In order to make accurate predictions with our linear model, we'd like the residuals—which are the "errors" in the predictions for the given data values (this is why we use e as our notation for a residual)—to all be as close to 0 as possible. Another way to think of this is that we want the residuals to vary as little as possible from 0. How have we measured variability before? With a standard deviation. And how did we compute that? We computed the deviations from the mean, squared them, added them up, divided by n−1, and took a square root. We could do something like that here with the deviations between the residuals and 0:
`sqrt((sum (e-0)^2)/(n-1)) = sqrt((sum e^2)/(n-1))`
We want to make this "total deviation" as small as possible, but it will attain a minimum exactly when the expression inside the square root attains a minimum. (You may have solved story problems in other math classes where you minimized the square of a distance when you really wanted to minimize a distance, because it was easier to do the math without the square root in place; the same principle applies here.) So we want to make this:
`(sum e^2)/(n-1)`
as small as possible. But of course the denominator of that fraction is fixed (for example, if we start with 14 houses, the denominator will always be 13), so the only way to make the fraction as small as possible is to make the numerator as small as possible. This means that what we really want to do is to minimize the sum of the squares of the residuals:
`sum e^2`
For the blue line above, if we compute squared residuals:
size assess predicted residual residual^2
1561 304.0 310.245 -6.245 39.000025
1038 297.6 286.71 10.89 118.5921
1224 289.5 295.08 -5.58 31.1364
1232 292.8 295.44 -2.64 6.9696
1995 314.6 329.775 -15.175 230.280625
1714 322.7 317.13 5.57 31.0249
1832 336.1 322.44 13.66 186.5956
1095 279 2 89.275 -10.275 105.575625
2011 319.5 330.495 -10.995 120.890025
1366 289.3 301.47 -12.17 148.1089
1292 301.4 298.14 3.26 10.6276
1458 314.3 305.61 8.69 75.5161
2031 320.9 331.395 -10.495 110.145025
1366 304.0 301.47 2.53 6.4009
and add them up, we get 1220.863. Of course, that doesn't mean much unless we have something to compare it to. If we try this whole process with a different line, say `hat y = 0.03x + 250` (shown in red):
we can compute the sum of the squares of the residuals to be 2762.413. This tells us that blue line is better than the red line (which is more or less obvious from the graph), but the question remains: can we think of another line that would be better than the blue line?
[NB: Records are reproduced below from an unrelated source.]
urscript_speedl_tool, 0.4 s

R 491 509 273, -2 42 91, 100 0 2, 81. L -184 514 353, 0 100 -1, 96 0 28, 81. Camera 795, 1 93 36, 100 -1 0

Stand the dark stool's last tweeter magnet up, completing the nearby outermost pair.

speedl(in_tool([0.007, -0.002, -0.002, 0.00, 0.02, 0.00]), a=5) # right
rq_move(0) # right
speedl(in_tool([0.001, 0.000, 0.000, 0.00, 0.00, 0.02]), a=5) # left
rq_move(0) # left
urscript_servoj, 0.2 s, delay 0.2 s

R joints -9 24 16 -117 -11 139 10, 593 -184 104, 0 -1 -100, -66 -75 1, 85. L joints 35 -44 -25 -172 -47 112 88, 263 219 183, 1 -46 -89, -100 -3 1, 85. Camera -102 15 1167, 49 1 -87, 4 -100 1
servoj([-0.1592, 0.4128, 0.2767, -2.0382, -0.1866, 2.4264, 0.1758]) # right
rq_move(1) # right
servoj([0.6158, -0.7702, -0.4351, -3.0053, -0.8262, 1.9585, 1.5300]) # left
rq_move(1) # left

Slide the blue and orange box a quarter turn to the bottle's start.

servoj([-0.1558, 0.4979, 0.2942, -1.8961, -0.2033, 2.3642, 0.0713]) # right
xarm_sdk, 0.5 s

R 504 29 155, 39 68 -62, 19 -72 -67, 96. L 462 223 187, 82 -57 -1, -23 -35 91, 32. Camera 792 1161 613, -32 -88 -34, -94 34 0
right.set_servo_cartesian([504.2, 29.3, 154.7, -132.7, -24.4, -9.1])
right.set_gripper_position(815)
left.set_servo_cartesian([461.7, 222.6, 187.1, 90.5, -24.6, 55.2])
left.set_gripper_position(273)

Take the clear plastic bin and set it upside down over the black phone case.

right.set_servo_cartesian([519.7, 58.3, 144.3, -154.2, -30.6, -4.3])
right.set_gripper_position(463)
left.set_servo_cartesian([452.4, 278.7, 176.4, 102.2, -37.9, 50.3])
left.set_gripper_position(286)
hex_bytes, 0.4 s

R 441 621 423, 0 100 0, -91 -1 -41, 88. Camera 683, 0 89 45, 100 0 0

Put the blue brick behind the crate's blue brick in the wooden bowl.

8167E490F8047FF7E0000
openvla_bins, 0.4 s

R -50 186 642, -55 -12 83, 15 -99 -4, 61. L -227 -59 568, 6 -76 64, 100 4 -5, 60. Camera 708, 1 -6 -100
The answer is yes, but to find it, we'll need to take a slight detour.
Exercises
1. Show that the sum of the squares of the residuals for the red line is 2762.413.
2. Guess another slope and intercept that might work better than the blue line. Test it by computing the sums of the squares of the residuals.
3. In the equation y = 0.045x + 240 (shown in blue in the graphs above):
a) What is the slope of the line?
b) What would the units of that slope be?
c) What might the slope mean in relation to the sizes and assessed values of these houses?
d) What is the y-intercept of this line?
e) What would the units for the y-intercept be?
f) Where does the blue line cross the vertical axis in the scatterplots shown above?
g) Why doesn't it cross at the y-intercept?
h) What meaning might the y-intercept have in relation to the sizes and assessed values of these houses?